Como explica Quintana, é preciso realizar a respiração diafragmática, pois é ela que utiliza toda a parte pulmonar e, como consequência, a qualidade do descanso aumenta. A utilização de um travesseiro correto e as posições assertivas na hora de dormir são fatores que influenciam na hora de repousar, além de respeitarem a anatomia do corpo humano.

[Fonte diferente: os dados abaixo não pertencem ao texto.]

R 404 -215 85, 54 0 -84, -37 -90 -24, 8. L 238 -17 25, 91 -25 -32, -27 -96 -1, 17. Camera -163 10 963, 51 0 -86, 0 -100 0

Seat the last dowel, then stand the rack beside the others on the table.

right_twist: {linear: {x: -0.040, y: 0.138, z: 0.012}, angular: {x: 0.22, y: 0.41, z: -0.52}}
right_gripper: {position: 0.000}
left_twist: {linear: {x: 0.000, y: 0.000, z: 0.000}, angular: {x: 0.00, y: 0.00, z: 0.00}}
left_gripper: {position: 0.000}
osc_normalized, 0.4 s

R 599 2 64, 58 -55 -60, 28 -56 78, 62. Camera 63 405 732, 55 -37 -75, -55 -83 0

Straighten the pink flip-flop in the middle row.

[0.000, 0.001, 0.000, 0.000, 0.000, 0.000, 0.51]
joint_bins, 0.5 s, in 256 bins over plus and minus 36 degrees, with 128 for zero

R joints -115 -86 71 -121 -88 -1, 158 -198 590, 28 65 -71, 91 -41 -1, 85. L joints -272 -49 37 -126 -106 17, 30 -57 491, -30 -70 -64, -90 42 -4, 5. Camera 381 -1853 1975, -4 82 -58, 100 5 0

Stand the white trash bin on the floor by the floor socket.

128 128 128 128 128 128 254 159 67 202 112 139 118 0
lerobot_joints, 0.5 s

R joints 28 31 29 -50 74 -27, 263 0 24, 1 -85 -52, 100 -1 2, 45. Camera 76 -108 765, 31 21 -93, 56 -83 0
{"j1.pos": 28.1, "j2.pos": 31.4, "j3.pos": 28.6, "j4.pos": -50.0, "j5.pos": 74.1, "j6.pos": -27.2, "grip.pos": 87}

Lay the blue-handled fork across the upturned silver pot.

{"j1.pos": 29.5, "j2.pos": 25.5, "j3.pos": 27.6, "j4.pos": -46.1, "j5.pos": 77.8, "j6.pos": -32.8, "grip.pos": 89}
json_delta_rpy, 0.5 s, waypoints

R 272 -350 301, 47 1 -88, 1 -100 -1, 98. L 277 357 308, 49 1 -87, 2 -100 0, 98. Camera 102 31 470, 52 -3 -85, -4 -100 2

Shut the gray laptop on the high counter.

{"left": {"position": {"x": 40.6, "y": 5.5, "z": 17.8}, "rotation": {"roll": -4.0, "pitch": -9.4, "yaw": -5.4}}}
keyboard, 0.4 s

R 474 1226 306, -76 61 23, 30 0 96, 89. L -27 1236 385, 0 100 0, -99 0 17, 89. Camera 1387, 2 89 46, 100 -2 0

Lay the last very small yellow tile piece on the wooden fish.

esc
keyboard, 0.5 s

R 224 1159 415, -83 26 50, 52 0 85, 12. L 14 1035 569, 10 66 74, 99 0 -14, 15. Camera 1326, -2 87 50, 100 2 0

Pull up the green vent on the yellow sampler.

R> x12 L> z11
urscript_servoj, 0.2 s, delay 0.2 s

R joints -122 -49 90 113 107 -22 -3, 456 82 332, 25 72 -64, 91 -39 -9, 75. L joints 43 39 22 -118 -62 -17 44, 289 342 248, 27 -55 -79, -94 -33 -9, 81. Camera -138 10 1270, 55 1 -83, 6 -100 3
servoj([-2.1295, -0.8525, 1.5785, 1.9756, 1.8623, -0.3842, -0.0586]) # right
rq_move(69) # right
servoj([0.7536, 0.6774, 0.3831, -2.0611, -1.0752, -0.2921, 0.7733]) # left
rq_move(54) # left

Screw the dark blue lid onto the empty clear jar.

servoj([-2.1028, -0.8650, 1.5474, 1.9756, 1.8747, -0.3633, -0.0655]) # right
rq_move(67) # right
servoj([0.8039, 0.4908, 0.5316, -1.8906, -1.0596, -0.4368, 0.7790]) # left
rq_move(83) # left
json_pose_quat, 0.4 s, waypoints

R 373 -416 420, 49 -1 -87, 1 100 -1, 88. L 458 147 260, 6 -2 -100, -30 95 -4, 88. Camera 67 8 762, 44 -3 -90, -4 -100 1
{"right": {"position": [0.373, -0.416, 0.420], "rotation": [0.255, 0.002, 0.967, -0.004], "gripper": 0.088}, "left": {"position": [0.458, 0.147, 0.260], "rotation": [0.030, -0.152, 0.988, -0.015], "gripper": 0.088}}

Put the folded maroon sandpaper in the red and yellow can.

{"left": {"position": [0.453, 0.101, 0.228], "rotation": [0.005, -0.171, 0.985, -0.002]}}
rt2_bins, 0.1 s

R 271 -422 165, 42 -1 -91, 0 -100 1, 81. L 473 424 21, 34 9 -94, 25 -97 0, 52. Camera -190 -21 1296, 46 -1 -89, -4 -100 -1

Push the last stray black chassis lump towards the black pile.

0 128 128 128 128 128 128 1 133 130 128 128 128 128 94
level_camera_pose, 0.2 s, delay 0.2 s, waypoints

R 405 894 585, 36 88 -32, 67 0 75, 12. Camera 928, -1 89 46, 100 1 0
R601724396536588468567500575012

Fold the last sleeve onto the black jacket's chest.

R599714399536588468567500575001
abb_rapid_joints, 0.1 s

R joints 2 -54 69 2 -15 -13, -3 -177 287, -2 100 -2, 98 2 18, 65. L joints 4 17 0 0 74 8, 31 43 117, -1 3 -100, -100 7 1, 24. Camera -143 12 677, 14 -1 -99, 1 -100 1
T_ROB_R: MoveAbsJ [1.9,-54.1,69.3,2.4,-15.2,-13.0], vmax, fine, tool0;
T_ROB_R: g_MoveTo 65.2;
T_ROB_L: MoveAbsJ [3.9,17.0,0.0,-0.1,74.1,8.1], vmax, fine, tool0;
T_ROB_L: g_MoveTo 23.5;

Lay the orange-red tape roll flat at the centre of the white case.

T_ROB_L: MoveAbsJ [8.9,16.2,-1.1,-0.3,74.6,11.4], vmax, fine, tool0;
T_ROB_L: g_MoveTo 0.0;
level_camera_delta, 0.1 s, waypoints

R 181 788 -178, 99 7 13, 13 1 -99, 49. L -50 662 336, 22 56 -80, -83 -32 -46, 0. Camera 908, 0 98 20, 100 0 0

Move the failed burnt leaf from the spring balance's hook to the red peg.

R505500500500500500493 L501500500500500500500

O travesseiro, por exemplo, deve estar na mesma altura de seu ombro e sua cabeça. Isso permite que não haja um deslocamento do pescoço. Dormir com uma perna em cima da outra, por exemplo, pode desgastar as cartilagens entre os ossos devido ao mau posicionamento. O mais indicado é dormir com o travesseiro no meio das pernas para evitar que isso aconteça. O processo para se ter uma boa noite de sono é uma etapa de adaptação. Portanto, é necessário começar aos poucos e ir observando a resposta de seu corpo. “Passamos 1/3 de nossas vidas dormindo. É muito tempo! Se você faz 90 anos, significa que você passou 30 anos dormindo”, compara Quintana. Quem sabe este seja um dos segredos da francesa Jeanne Calment, já que ela passou 41 anos da vida descansando.

FASES DO SONO
O sono pode ser dividido em cinco fases. Na primeira ocorre o aumento da liberação de melatonina, que é responsável pela sonolência. Na segunda ocorre a diminuição das frequências cardíaca e respiratória, além de uma leve redução na temperatura corporal. Essa seria a fase do sono leve. A terceira e quarta fases são responsáveis por liberarem o hormônio de crescimento (chamado de HGH), que possui como finalidade a redução do acúmulo de gordura, o combate à osteoporose e a manutenção do tônus muscular. Além desse hormônio, é liberada a leptina, que controla a sensação de saciedade, e o cortisol, que é um regulador do sistema imunológico. A quinta e última fase é a do sono REM (termo originário do inglês, que significa “movimento rápido dos olhos”). Nesta fase ocorrem o pico da atividade cerebral e os sonhos. Segundo Lucimara, os neurofisiologistas afirmam que os sonhos estimulam a criatividade e que pesquisas recentes indicam que “é difícil lembrar deles, pois são imagens da memória recente, de curto prazo, mas que podem ser utilizados para avaliar nossos comportamentos e sentimentos”. A médica diz ainda que as pessoas que têm dificuldades para respirar – desvio de septo nasal, apneia do sono, hipertrofia das amígdalas ou adenóides – podem ter dificuldades para atingir o sono REM, e assim não conseguem ter uma boa qualidade no sono e, consequentemente, acordam cansadas.